Soft Banacle

Fabrication

2025

This study focuses on the role of materials and construction in the architectural pursuit of sustainability, examining how material and structural innovations throughout architectural history have generated new paradigms, while exploring the potential of lightweight and flexible materials. As a follow-up to previous research on active-elastic structures, the study investigates the material and constructional development of active-elastic surface techniques using large continuous-fiber composites. In particular, it explores the possibility of expanding one of the three architectural archetypes—the column—as a primordial architectural element through the fabrication of a prototype.

To enable a continuous-fiber composite of approximately 1.5 mm thickness to function as a vertical load-bearing member, the study derives a new geometric configuration termed the Multi-Vertex Conical Shell. This configuration is developed and validated through a multilayered process comprising material property investigation, geometric construction, optimization and structural verification, and fabrication, all grounded in a material-based computational design methodology. Digital simulations and physical prototyping were employed to substantiate its performance.

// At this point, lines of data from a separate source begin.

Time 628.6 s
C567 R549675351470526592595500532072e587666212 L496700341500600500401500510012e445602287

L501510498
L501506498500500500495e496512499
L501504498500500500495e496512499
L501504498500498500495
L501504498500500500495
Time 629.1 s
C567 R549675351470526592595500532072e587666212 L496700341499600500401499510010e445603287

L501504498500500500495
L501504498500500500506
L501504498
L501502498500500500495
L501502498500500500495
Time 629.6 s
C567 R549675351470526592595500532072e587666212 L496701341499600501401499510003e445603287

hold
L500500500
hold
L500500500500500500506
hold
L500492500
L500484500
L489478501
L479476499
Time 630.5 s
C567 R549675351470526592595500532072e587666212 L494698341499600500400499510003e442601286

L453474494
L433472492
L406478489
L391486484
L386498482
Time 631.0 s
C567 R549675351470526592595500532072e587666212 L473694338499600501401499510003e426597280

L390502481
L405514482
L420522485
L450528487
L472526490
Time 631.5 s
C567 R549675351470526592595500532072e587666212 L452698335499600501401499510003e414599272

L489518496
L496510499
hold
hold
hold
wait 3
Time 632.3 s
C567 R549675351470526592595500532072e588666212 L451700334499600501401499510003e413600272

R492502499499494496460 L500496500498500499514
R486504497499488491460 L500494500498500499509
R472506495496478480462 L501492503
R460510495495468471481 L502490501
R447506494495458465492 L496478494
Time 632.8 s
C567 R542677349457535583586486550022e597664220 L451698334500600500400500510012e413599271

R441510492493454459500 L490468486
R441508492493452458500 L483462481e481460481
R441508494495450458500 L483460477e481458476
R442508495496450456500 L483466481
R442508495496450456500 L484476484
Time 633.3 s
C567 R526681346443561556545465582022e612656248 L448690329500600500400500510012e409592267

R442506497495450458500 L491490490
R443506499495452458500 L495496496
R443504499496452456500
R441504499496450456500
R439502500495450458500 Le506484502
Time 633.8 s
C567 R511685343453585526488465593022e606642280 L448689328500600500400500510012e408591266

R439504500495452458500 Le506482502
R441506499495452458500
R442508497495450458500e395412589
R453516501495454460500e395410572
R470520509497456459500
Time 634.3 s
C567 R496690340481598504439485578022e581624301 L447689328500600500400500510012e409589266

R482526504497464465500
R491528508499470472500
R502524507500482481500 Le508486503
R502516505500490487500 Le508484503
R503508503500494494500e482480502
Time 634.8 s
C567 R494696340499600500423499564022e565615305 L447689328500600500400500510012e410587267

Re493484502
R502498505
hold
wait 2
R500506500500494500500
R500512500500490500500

Architectural structures realized with lightweight and flexible materials significantly reduce environmental impact across their entire life cycle—including fabrication, processing, transportation, assembly, disassembly, and reuse—compared with traditional building materials. Through the exploration of materials and construction, this study aims to propose adaptable architectural typologies that respond to rapidly evolving societal needs, thereby establishing a foundation for pioneering new architectural paradigms.